Bhala Lough: But I understand why the mayor was upset. I didn't take it personally, but I had to let him know that we have to agree to disagree on that one. I don't know how he feels now after seeing the movie back in March and some time has passed. I hope he did feel that there was some important stuff in the movie that needed to get out, and I think as somebody who has basically, in a lot of ways, had his career just destroyed by the alt-right, white supremacists, and anti-Semites, I hope in retrospect that he does appreciate some parts of the film, though I understand why he'll always be upset by it.

NFS: With everything you’ve learned so far in making films that are upsetting and controversial, what would be your advice to other filmmakers?

Bhala Lough: The obvious, I guess, is that you need to develop a really thick skin. You need to have an understanding early on that not everybody's going to love what you're doing, and that's okay. At the end of the day, the people who are most important are the ones around you, your family, and your close friends.
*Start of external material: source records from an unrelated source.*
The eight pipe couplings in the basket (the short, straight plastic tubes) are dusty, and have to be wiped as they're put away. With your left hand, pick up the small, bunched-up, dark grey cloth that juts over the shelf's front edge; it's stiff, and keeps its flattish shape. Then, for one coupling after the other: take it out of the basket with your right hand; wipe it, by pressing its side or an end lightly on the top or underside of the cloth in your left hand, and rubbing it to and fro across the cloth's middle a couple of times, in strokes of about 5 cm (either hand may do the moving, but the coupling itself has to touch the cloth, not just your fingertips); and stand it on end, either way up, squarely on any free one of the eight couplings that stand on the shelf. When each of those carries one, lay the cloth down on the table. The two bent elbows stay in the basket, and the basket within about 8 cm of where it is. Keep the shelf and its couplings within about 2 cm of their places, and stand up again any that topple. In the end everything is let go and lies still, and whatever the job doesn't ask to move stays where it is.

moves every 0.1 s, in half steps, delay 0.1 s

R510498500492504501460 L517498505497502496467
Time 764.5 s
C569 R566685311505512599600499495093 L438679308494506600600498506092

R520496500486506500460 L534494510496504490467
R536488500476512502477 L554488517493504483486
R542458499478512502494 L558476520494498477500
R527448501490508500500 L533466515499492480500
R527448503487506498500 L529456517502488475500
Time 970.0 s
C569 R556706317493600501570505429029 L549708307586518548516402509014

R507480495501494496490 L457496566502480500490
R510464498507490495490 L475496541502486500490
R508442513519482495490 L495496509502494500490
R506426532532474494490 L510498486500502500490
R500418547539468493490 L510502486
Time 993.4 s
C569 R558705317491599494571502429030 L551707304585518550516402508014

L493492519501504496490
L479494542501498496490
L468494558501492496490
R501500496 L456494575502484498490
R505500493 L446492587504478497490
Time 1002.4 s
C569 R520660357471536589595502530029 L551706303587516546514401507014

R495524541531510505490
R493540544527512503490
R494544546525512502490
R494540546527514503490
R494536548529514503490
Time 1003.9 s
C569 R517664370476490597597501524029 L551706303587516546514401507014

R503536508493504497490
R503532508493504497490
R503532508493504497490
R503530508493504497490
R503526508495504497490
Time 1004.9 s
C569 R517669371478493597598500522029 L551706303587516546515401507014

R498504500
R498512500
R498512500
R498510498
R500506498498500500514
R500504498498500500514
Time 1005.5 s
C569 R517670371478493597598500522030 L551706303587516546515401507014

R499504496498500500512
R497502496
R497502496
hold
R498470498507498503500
I think a lot the thick skin that I have comes from my mom. She's really a tough cookie and she loves what I'm doing. She understands what I'm doing. She feels that it's important. I think you need people like that around you because it is a hard road to travel.

One piece of advice is to really go through, what's the worst-case scenario? Then lay it out there in your head, and really sit with it and live it in your head. You will then feel a lot better when you realize that it never really does get that bad. I can testify to that.

I'm strengthened by other filmmakers, too. I met an amazing filmmaker in Copenhagen who I did a panel with. He's a Syrian filmmaker, he spent a year with Al Qaeda, documenting a family in Syria’s arm of Al Qaeda.

NFS: Is that the filmmaker behind Of Fathers and Sons?

Bhala Lough: Yes, Talal Derki. Hearing his stories and trading war stories with him made me feel a lot better. It really strengthened me; that guy could be killed by Al Qaeda any minute now. Filmmakers like that strengthen you, so meet other filmmakers like that. Talk to them, become friends, become pen pals or whatever if they're in another country. I always meet these great filmmakers in other countries who are doing similar things as me, and they strengthen me.

It's so important that as independent filmmakers who are doing interesting or even dangerous work, that we have a community and that we stick together.